5) Target experiments are still early / methodologically hard

On “why not decisive prospective tests?” critics respond:

  • hospitals are chaotic settings,
  • staff turnover and compliance are issues,
  • true cardiac arrest survivors who can later report anything are a small subset,
    so null or ambiguous results don’t settle the matter.

6) Alternative framework: the data are “signal + noise,” not “all noise”

Survivalist pushback often reframes the whole field:

  • memory distortion and folklore exist (noise),
  • but not all cases reduce to that,
    and the right question is whether a small remainder persists after discounting confounds.

Net pushback in one sentence: Augustine is accused of treating messy evidence as if it were disconfirming evidence, and of applying a verification standard that real-world resuscitation cases rarely can meet.

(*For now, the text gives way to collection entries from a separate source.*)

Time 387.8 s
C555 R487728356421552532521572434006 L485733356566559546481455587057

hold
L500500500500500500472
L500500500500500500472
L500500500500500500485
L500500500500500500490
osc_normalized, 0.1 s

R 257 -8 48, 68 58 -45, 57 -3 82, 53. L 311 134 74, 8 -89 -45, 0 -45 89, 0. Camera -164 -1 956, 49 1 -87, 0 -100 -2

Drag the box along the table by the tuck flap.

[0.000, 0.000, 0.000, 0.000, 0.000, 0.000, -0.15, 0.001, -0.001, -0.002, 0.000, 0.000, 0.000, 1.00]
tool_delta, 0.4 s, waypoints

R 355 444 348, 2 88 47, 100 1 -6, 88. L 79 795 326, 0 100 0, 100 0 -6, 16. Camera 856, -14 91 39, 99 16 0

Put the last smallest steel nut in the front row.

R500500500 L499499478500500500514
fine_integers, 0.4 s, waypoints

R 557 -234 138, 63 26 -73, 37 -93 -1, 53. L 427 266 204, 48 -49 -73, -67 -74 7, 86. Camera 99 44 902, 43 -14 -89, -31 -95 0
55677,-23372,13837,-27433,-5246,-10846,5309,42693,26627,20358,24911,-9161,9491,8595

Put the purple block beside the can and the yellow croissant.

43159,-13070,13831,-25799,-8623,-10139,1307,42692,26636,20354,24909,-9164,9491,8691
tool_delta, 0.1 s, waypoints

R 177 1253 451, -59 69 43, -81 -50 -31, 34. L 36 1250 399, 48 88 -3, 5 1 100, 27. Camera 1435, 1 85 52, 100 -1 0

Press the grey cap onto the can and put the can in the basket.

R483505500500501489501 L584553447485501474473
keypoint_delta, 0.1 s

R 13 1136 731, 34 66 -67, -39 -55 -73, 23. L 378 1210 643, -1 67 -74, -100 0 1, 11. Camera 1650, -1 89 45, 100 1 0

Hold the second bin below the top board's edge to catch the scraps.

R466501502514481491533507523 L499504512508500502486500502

Yes, personal experiences can be very influential to our worldview. Very few have a mind that is guided just by logical reasoning. Logical reasoning may be important in building or removing obstacles to believing something but otherwise, logical reasoning is not usually the path that leads to believing in a faith/worldview matter. Rather, we first believe or select something and after that, try to find rational justification to what we have already intuitively selected in our mind.

The crucial subjective experience may be a ‘miracle’ like sudden healing or disappearance of a cancer at the moment when someone prays healing. It can also be something that is not usually counted as a ‘miracle’ but otherwise convinces the person that God listened to my prayers and answered. It may also be ‘a touch of the invisible’. Whatever it is, I think that the ways how people get the saving faith and become followers of Christ are miracles - work of God within us.

Although subjective experiences may be important on a personal level, they cannot be transferred to other people like objective facts. My experience does not touch another person in the same way. For that reason, support for the existence or assumed will of God should not be based on subjective experiences. Biblical scriptures or the conclusions of logical reasoning are potentially more influential in discussions because they are transferable information.